The more specific your material entries, the less likely the factory sources a substitute that changes your garment's look or hand feel.

Colors and artwork

Pantone TCX codes are the standard for communicating color in garment production. Avoid describing colors with words alone, because every factory reads "navy" or "off-white" differently. Pair every colorway with a Pantone reference and note which fabric or trim it applies to.

For printed or embroidered artwork, include your placement specs alongside the artwork file. A clear artwork entry should cover:

  • Placement: left chest, center back, or sleeve
  • Size: width x height in inches or centimeters
  • Color codes: Pantone or CMYK for print, thread color number for embroidery
  • File format: vector AI or EPS preferred

Learning how to create a tech pack means documenting every material detail upfront, so the sample room builds your garment exactly as you designed it without a single substitution.

Step 4. Add measurements, tolerances, and fit notes

Measurements are where vague design intent becomes precise production instruction.
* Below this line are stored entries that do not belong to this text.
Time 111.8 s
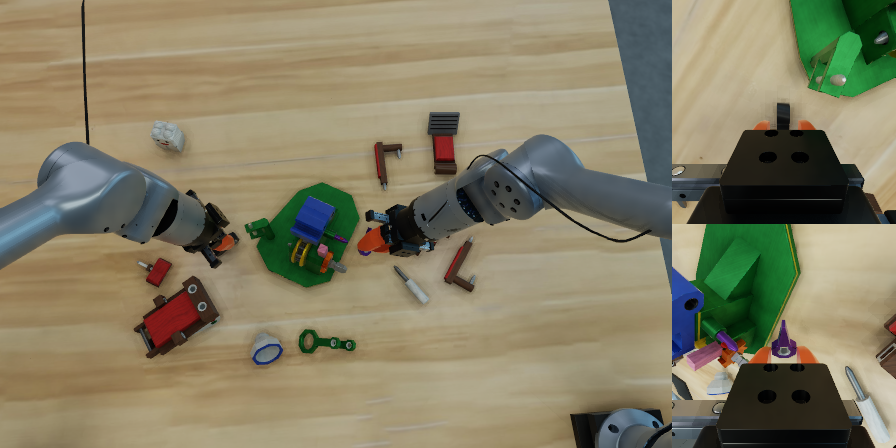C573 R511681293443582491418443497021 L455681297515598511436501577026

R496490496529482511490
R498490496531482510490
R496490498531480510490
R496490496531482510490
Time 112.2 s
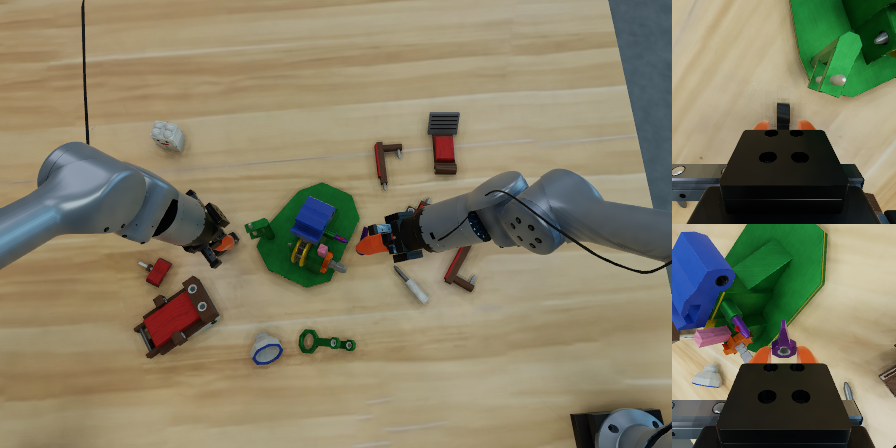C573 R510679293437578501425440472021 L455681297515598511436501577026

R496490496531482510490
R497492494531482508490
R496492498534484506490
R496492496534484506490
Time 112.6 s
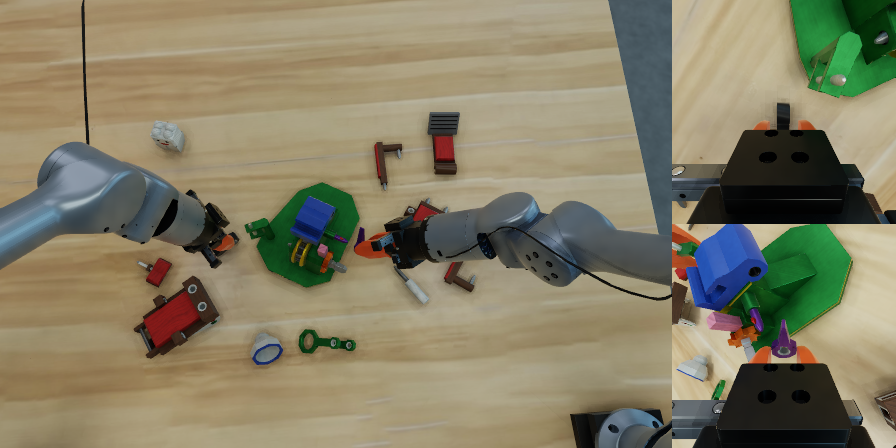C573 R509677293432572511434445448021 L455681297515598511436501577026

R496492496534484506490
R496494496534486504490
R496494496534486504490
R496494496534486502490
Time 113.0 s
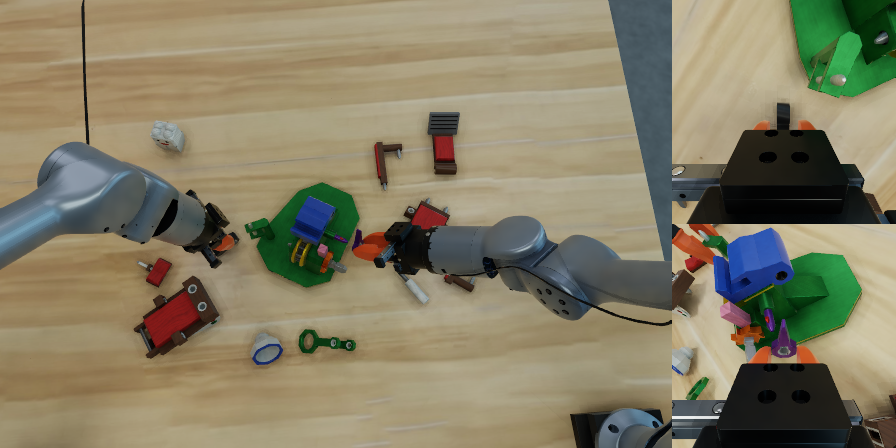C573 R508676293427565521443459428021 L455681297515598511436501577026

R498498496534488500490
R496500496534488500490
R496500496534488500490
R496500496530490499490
Without a complete measurement chart, the pattern maker works from guesses, and your first sample will fit differently than you intended. This section shows you exactly how to structure your measurement data so the factory can pattern, cut, and fit your garment correctly from the first sample round.

Build your measurement chart

Your measurement chart lists every point of measure (POM) on the garment with a corresponding value for each size you're producing. Points of measure are specific locations on the garment where dimensions are taken, such as chest width, shoulder width, body length, and sleeve length. Each POM should carry a number reference that maps directly to a callout on your flat sketch, so the factory can locate exactly where to measure without confusion.

POM # Point of Measure Size S Size M Size L
1 Chest width (1" below armhole) 19" 20" 21"
2 Body length (CB neck to hem) 27" 28" 29"
3 Shoulder width (seam to seam) 16.5" 17.5" 18.5"
4 Sleeve length (CB to cuff) 32" 33" 34"

A numbered POM system tied to your flat sketch removes any ambiguity about where the factory measures.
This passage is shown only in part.